Research conclusions

To our knowledge, this study is the first to confirm that vonoprazan is non-inferior to lansoprazole once daily in maintaining EE healing in Japanese patients. Importantly, it is also the first to show that vonoprazan is more consistent in maintaining EE healing, even in extensive CYP2C19 metabolizers and patients with more severe disease.
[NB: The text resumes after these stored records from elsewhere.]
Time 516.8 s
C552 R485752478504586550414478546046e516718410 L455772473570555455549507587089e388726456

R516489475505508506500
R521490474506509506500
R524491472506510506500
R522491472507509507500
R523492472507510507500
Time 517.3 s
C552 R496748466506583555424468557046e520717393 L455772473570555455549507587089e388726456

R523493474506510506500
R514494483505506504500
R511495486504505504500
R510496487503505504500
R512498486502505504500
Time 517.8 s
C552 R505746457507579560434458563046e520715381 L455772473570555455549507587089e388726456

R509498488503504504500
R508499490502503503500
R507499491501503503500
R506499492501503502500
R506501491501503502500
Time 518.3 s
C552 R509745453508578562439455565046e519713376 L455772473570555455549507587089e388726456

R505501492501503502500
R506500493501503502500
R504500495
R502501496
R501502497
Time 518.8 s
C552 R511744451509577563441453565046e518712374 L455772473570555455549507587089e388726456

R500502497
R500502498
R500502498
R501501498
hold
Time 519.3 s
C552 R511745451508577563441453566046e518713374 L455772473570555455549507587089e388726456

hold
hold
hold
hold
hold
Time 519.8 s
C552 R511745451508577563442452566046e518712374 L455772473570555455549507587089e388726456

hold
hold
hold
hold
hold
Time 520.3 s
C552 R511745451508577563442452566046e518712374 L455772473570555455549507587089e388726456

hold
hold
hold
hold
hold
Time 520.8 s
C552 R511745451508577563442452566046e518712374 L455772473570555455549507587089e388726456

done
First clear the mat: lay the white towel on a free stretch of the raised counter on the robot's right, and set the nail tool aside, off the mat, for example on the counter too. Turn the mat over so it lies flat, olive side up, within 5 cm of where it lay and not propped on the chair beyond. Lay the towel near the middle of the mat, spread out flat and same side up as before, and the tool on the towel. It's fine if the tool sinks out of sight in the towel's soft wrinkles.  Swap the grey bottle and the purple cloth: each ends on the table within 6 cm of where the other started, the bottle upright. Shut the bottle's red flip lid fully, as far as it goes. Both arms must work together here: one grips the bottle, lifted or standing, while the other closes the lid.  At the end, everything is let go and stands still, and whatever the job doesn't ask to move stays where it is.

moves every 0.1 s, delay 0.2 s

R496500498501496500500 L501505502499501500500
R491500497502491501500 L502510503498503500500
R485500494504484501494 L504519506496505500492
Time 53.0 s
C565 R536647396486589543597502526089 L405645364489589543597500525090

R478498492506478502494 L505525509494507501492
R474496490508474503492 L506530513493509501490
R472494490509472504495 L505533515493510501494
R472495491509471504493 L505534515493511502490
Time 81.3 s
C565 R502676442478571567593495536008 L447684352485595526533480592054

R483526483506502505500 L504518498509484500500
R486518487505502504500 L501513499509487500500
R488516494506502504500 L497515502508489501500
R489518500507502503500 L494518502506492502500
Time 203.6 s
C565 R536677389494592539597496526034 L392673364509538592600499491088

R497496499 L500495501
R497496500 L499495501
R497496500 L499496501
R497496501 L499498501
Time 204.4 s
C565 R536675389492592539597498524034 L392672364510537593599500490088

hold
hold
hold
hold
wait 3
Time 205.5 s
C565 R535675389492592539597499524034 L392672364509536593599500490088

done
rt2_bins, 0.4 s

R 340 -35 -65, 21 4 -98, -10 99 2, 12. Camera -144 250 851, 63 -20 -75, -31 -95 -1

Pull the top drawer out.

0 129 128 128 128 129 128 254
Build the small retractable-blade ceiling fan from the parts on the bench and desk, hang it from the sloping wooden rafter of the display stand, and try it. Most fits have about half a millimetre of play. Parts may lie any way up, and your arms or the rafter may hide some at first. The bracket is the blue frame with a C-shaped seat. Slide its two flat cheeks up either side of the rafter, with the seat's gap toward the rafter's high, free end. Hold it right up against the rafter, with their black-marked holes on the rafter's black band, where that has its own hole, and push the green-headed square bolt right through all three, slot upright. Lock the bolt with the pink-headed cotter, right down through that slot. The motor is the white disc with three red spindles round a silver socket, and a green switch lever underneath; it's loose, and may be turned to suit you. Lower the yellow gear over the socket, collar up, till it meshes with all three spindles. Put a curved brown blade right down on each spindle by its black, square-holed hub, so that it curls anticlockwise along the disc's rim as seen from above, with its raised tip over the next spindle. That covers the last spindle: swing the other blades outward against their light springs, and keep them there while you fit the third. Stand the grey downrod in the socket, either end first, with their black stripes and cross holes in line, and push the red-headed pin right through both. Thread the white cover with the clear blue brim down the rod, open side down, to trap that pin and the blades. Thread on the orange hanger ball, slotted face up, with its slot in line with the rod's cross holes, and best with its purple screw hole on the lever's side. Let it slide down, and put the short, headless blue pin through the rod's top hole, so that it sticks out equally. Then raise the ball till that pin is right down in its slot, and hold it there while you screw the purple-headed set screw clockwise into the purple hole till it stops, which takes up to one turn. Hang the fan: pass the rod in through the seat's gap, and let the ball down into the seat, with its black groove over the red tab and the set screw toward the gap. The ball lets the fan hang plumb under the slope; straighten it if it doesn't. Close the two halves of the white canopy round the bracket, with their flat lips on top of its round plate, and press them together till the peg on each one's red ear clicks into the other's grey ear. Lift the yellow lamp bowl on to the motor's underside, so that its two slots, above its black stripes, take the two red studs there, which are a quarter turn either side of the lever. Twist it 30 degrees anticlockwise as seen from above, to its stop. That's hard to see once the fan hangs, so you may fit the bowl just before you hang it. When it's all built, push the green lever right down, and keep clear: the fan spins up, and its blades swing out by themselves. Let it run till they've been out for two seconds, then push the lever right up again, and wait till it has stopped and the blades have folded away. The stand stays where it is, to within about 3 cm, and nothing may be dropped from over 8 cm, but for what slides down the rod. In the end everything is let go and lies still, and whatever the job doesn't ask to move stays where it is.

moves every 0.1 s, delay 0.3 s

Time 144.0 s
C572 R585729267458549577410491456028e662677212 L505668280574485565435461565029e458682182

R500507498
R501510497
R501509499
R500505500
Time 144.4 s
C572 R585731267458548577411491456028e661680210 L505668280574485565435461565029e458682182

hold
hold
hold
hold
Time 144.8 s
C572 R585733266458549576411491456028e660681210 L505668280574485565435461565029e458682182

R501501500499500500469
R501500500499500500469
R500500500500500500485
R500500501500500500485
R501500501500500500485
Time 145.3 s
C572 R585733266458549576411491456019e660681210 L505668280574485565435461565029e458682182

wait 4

These findings appear to confirm that the novel mechanism of action of vonoprazan is associated with advantages versus PPIs in the treatment of acid-related disorders, and suggest that vonoprazan could be an important new addition to the range of treatment options available to clinicians.

Research perspectives

This study confirms that vonoprazan demonstrates efficacy comparable with that of lansoprazole not only in healing EE, but also in maintaining the healing of EE over 24 wk. Future research should focus on evaluating the longer-term efficacy and safety of vonoprazan in this indication. In addition to randomized controlled trials, observational studies should be undertaken to gather valuable real-life data and inform decisions regarding the optimal positioning of vonoprazan in the management of EE.